German composer, critic and lexicographer (1681–1764)

Johann Mattheson (28 September 1681 – 17 April 1764) was a German composer, critic, lexicographer and music theorist. His writings on the late Baroque and early Classical period were highly influential, specifically, "his biographical and theoretical works were widely disseminated and served as the source for all subsequent lexicographers and historians".

==Early life and career==
Johann Mattheson was born on 28 September 1681 in Hamburg. The son of a prosperous tax collector, Mattheson received a broad liberal education and, aside from general musical training, took lessons in keyboard instruments, violin, composition and singing. By age nine he was singing and playing the organ in church and was a member of the chorus of the Hamburg opera. He made his solo debut with the Hamburg opera in 1696 in female roles and, after his voice changed, sang tenor at the opera, conducted rehearsals and composed operas himself. He was cantor at St. Mary's Cathedral, Hamburg from 1718 until increasing deafness led to his retirement from that post in 1728.

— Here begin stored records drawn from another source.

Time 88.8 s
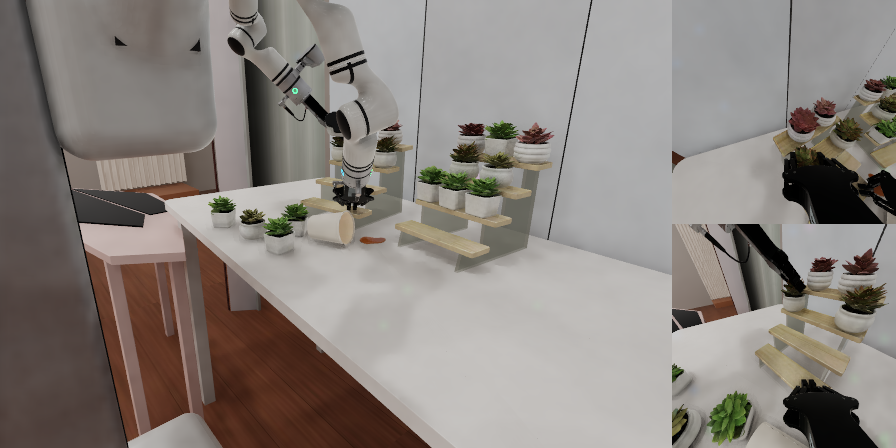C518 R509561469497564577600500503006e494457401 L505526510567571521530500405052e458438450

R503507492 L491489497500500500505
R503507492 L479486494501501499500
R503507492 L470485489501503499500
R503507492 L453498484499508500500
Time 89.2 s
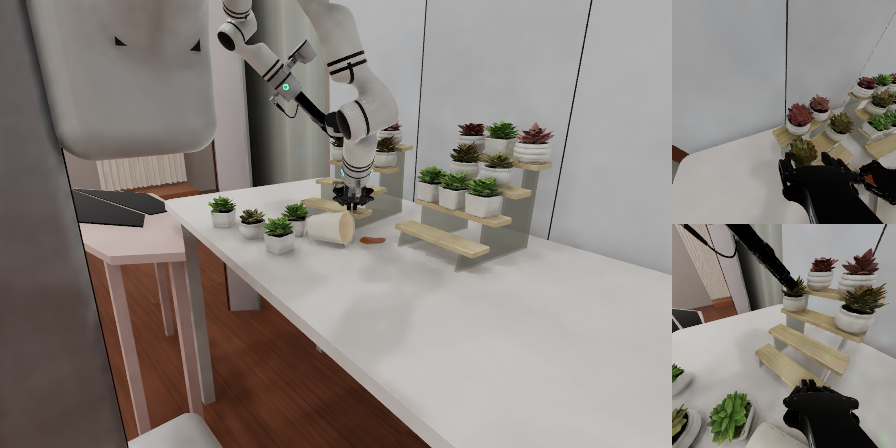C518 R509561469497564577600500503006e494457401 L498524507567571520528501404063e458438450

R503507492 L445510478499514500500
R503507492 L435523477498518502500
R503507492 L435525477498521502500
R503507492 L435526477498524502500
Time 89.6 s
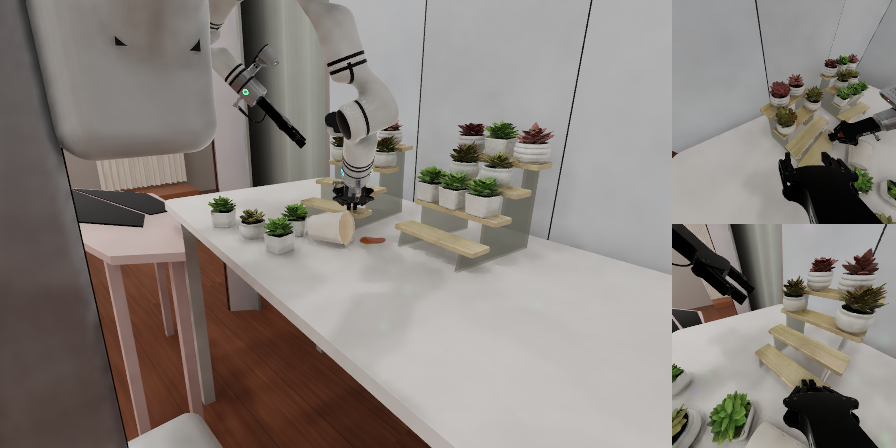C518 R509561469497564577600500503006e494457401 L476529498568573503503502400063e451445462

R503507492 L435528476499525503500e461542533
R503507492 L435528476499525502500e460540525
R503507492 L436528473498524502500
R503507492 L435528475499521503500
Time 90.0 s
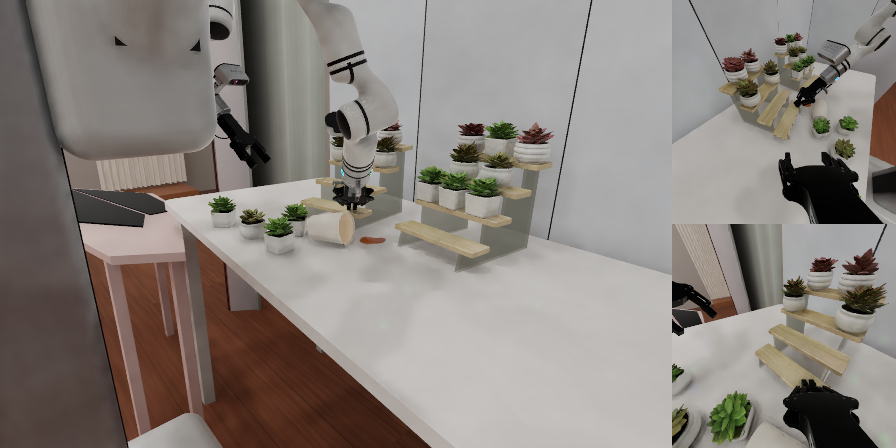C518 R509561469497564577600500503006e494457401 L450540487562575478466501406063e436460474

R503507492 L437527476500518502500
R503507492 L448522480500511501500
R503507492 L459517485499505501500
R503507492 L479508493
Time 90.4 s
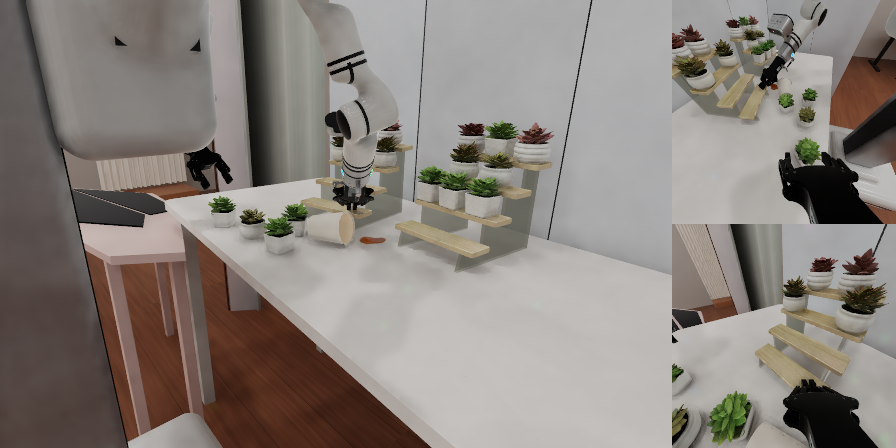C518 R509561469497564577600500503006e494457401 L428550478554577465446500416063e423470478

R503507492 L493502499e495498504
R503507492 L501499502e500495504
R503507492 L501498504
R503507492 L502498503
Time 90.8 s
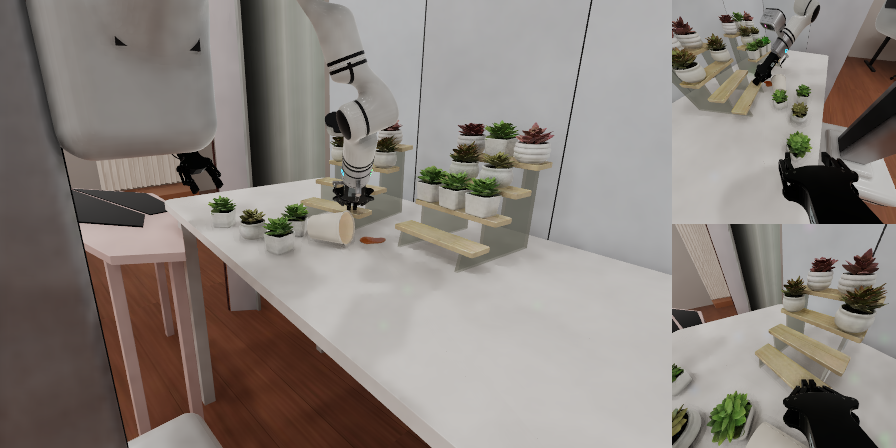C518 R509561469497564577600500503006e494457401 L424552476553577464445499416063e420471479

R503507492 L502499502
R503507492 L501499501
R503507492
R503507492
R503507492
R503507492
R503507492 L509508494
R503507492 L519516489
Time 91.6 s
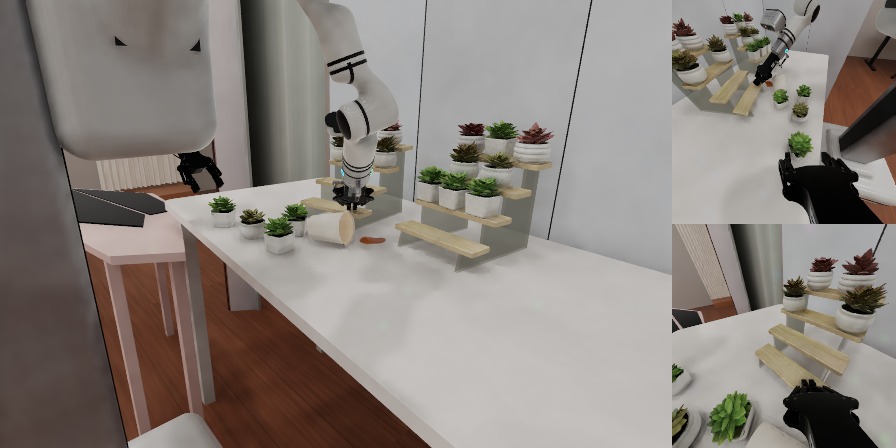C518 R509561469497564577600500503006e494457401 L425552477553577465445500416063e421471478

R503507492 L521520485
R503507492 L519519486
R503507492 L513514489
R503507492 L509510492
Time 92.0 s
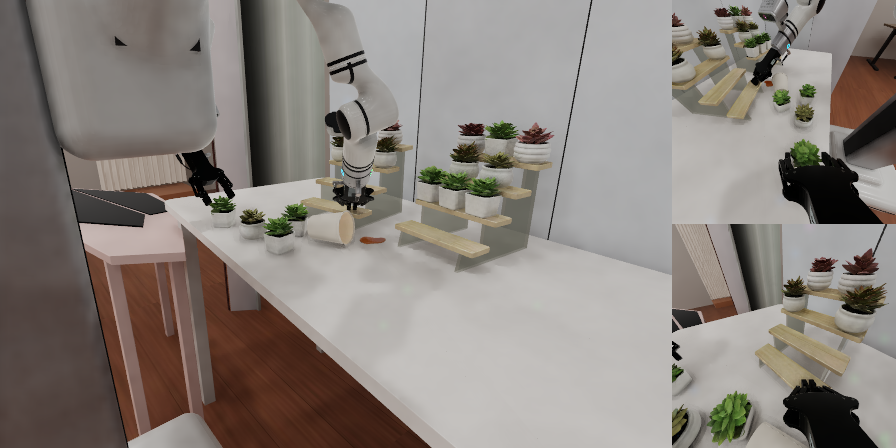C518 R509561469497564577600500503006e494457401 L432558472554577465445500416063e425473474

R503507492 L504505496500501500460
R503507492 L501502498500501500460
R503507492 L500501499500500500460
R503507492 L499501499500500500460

Mattheson's chief occupation from 1706 was as a professional diplomat. He had studied English in school and spoke it fluently. He became tutor to the son of the English ambassador Sir John Wich and then secretary to the ambassador. He went on diplomatic missions abroad representing the ambassador. In 1709 he married Catharina Jennings, the daughter of an English clergyman; they did not have any children.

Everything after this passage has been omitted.